Vandaag leven, werken, eten en ademen we omringd door gadgets. Gadgets kunnen worden gedefinieerd als kleine apparaten en hulpmiddelen die we gebruiken voor een breed scala aan taken. Over het algemeen zijn gadgets elektronica, maar sommige gadgets zoals een 'blikopener' zijn dat niet. Vandaag hebben we veel mobiele apparaten die onze favoriete gadgets zijn.
Er zijn veel algemene werkwoorden die worden gebruikt om de acties te beschrijven die we met deze apparaten ondernemen. Dit artikel richt zich op de juiste werkwoorden om deze acties uit te drukken voor gadgets thuis, auto's, computers, tablets en smartphones.
Aanzetten uitzetten
De werkwoorden in- en uitschakelen zijn de meest voorkomende werkwoorden die worden gebruikt met een breed scala aan elektronische apparaten, waaronder lichten.

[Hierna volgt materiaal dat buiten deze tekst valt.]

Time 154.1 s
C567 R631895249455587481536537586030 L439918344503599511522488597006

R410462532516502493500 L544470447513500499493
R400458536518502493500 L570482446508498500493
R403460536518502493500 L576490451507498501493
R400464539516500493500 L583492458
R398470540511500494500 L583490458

Inschakelen / uitschakelen
Als alternatief voor 'inschakelen' en 'uitschakelen' gebruiken we 'inschakelen' en 'uitschakelen' vooral voor apparaten met knoppen en schakelaars.
Dim / Brighten
Soms moeten we de helderheid van lichten aanpassen. Gebruik in dat geval 'dimmen' om het licht te verminderen of 'fleuren' om het licht te verhogen.
Draai omhoog / omlaag
'Draai omhoog' en 'draai lager' worden soms ook gebruikt met dezelfde betekenis als 'dimmen' en 'helderder maken'.
We houden allemaal van muziek, toch? Gebruik start en stop met muziekapparaten zoals stereo's, cassettespelers, platenspelers, enz. Deze werkwoorden worden ook gebruikt bij het luisteren naar muziek met populaire muziekprogramma's zoals iTunes of apps op smartphones.
Start Stop
Speel pauze
We moeten ook het volume aanpassen. Gebruik de werkwoorden 'aanpassen', 'zet het volume harder of zachter'.
Verhogen / verlagen / Verkleinen
U kunt ook verhogen / verlagen of verlagen gebruiken om te spreken over het aanpassen van het volume:
Ten slotte gebruiken we allemaal een breed scala aan computers, waaronder laptops, desktopcomputers, tablets en smartphones. We kunnen de eenvoudige werkwoorden 'inschakelen' en 'inschakelen' en 'uitschakelen' met computers gebruiken.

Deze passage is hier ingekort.